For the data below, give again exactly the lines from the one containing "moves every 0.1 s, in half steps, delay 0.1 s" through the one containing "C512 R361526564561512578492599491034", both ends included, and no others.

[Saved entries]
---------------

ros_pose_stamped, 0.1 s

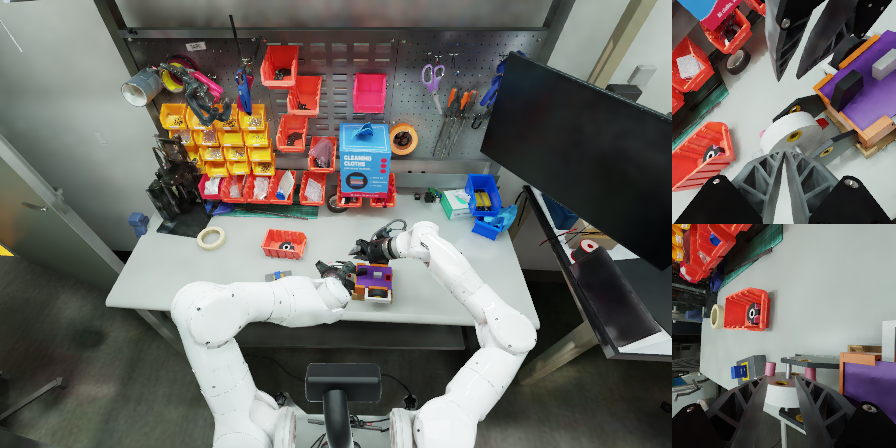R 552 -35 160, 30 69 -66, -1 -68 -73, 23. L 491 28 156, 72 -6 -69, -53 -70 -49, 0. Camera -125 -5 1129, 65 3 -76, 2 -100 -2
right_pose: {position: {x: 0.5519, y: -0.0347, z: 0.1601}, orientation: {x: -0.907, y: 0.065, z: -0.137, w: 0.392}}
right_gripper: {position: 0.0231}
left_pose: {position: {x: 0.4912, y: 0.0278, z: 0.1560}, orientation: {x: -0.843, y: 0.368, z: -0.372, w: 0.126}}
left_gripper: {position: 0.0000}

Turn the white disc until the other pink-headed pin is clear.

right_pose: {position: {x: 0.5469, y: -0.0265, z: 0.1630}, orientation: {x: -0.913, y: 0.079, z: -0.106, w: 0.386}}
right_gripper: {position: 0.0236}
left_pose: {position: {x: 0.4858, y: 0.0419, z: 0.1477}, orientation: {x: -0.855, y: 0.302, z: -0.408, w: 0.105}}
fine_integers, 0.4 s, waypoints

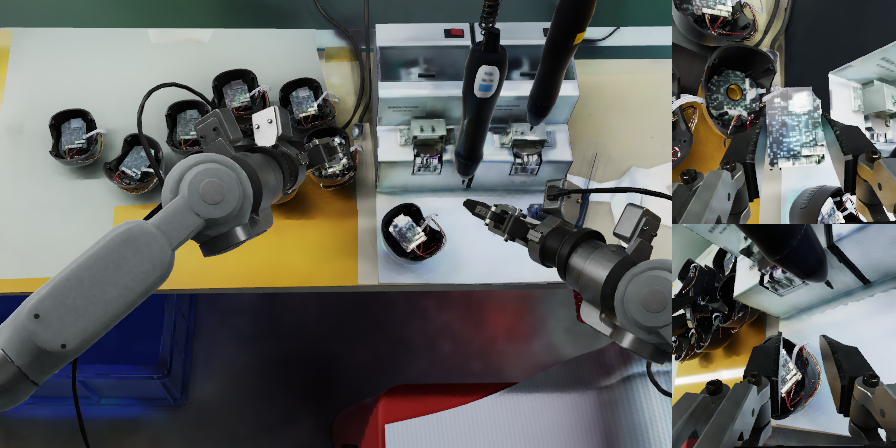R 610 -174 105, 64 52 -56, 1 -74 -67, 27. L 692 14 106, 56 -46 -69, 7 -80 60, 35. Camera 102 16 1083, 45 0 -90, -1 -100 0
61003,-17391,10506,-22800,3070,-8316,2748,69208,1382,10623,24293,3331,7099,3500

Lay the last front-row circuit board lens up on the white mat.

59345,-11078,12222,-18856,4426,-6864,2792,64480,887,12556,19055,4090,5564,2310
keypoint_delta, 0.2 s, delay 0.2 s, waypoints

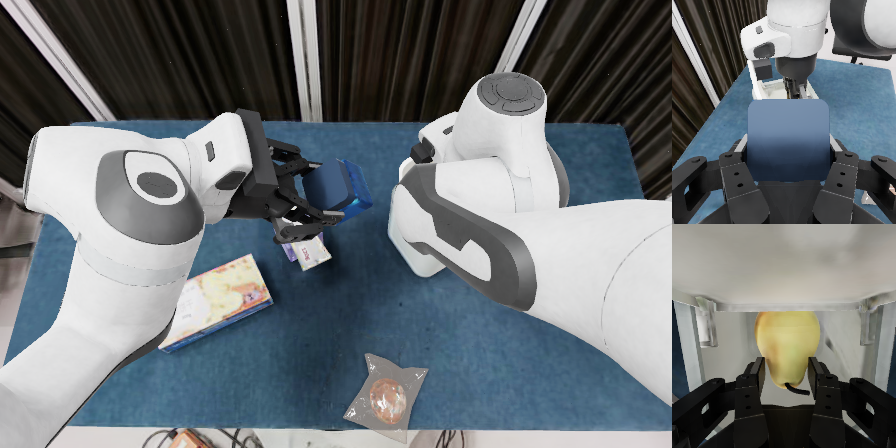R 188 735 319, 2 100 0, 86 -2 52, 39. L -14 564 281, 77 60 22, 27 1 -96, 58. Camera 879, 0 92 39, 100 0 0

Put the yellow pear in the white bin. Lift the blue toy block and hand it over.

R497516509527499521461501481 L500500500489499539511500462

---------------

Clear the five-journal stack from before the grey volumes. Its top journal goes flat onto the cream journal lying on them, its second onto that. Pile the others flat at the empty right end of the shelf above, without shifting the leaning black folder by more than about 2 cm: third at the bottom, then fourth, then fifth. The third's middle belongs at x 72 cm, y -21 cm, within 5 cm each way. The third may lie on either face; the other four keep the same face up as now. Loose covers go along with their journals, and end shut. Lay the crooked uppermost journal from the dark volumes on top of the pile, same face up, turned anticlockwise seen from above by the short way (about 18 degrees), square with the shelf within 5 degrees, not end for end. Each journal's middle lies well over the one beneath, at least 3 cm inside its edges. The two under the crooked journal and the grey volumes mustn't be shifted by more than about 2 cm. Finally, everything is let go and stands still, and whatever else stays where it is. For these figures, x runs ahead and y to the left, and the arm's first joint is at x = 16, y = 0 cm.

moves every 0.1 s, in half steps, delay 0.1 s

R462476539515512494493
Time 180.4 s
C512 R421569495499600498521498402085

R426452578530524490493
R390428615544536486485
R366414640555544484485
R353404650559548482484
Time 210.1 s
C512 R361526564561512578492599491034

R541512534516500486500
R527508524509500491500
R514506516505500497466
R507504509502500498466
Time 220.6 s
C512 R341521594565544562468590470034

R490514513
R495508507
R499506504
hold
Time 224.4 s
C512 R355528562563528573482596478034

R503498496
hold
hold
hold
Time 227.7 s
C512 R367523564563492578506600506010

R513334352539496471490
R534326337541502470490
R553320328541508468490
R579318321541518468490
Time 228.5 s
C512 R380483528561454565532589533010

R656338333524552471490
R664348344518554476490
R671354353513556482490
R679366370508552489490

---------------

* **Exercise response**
moves every 0.1 s, in half steps, delay 0.1 s

R462476539515512494493
Time 180.4 s
C512 R421569495499600498521498402085

R426452578530524490493
R390428615544536486485
R366414640555544484485
R353404650559548482484
Time 210.1 s
C512 R361526564561512578492599491034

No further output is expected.